Hot on the heals of the recent increase of the federal tax on cigarettes, which went from 39¢ to $1.01 per pack, the White House is planning taxes on several other consumer items. Most non-smoking Americans turned a blind eye to the tax increase on cigarettes. It’s easy to have a holier-than-thou attitude when it comes to “sin taxes,” but the next round of taxes will hit those same pious people in the wallet.
The tobacco tax increase was touted as a way to pay for child health care, but the White House discovered that even at $1.01 per pack, the tax base, and therefore the tax revenue, was too small. More popular items were then targeted for federal taxes because there is money in numbers. The consumer items being talked about for the next round of taxes are more mainstream. If the tax increase doesn’t reduce sales, the number being bandied about by the government is $3.8 billion in new revenue.
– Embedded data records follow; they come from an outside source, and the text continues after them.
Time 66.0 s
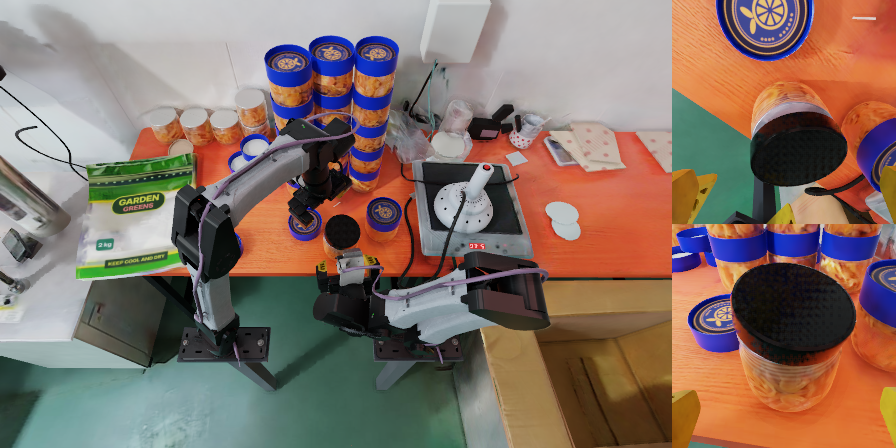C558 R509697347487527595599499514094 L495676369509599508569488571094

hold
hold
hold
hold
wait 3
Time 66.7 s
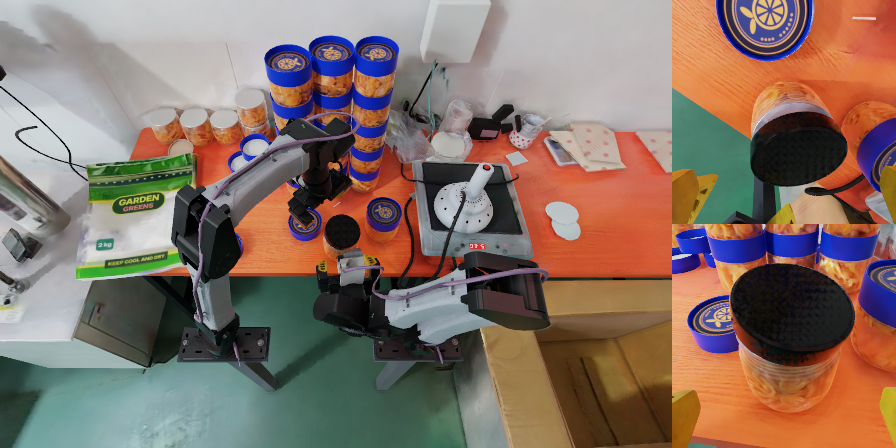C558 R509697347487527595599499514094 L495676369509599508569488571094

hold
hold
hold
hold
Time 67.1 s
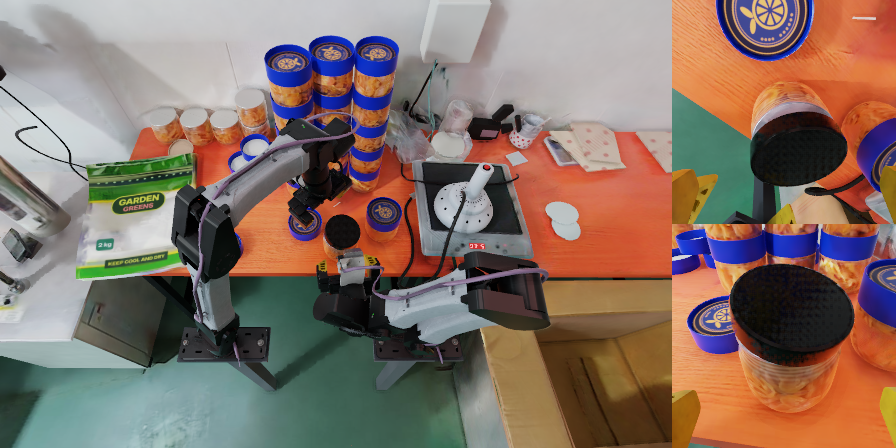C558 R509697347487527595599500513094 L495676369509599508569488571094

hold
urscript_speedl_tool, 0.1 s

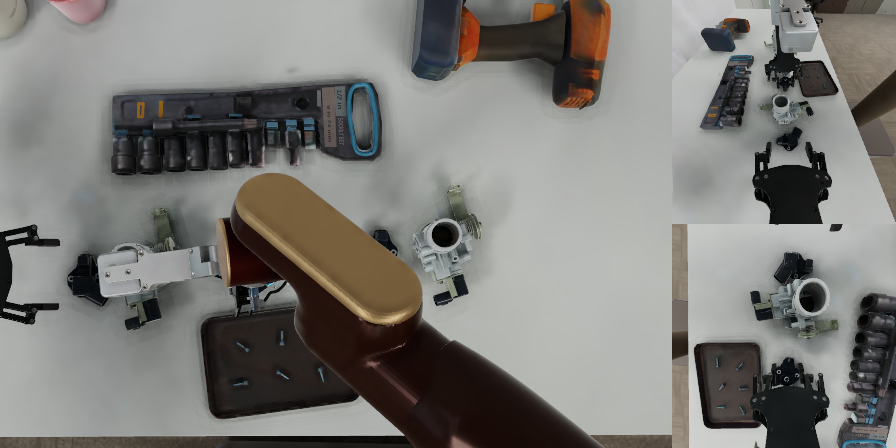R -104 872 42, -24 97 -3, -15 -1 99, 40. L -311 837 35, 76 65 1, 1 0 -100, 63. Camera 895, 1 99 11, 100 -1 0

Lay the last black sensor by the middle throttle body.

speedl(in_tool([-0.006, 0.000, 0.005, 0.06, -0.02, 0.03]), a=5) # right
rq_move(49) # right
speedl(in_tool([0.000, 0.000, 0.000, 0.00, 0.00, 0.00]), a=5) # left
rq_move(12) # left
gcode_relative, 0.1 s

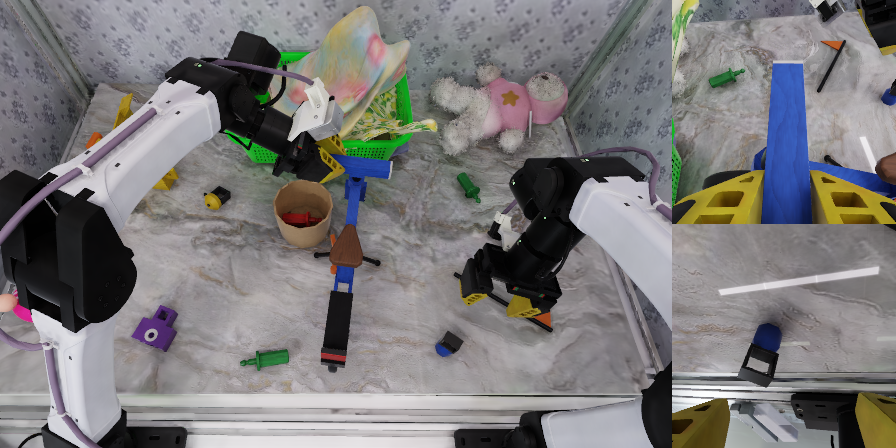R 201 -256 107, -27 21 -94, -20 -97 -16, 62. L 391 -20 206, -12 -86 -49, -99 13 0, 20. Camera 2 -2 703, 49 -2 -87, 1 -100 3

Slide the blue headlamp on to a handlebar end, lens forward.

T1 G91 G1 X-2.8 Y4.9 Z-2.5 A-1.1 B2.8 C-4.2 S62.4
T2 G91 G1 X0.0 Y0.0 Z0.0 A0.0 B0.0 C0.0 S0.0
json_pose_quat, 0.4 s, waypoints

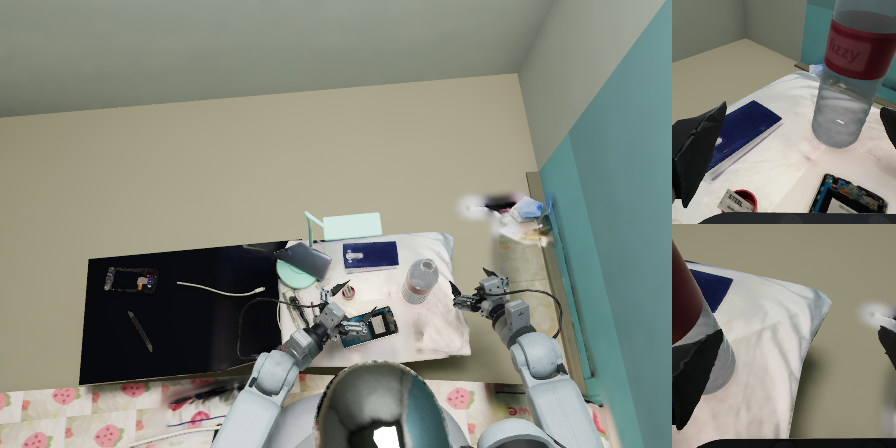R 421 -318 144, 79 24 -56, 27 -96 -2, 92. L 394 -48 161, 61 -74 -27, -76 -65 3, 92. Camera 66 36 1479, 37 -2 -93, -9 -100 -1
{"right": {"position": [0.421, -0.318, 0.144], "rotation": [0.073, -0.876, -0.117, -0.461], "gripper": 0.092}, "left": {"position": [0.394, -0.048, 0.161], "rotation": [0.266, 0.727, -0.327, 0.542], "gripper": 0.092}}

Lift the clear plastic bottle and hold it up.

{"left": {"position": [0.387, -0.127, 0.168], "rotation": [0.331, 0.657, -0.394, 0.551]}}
For all you non-smokers who were so keen on the tobacco tax, I have this question, how do you feel about the proposed taxes on these items? Which one is your sin?
|Item||Proposed new tax or increase|
|Candy||varies from 1¢ to 3¢|
|Batteries||varies by size 3¢ to 12¢ per cell|
Manufacturers are scrambling to head off these new taxes by petitioning Congress and employing lobbyist. The Coca-Cola Corp. which produces both softdrinks and bottle water, has no less than 30 new lobbyist headed to Capital Hill.
In the end, corporations don’t pay taxes; consumers do. So hang on to your wallets Mr. and Mrs. Middle America. The government is going for the big money in little bits. The White House is hoping you don’t notice a few cents here and there. Plan your budgets accordingly because the plans you had for your tax refund (which is your money to start with) just changed.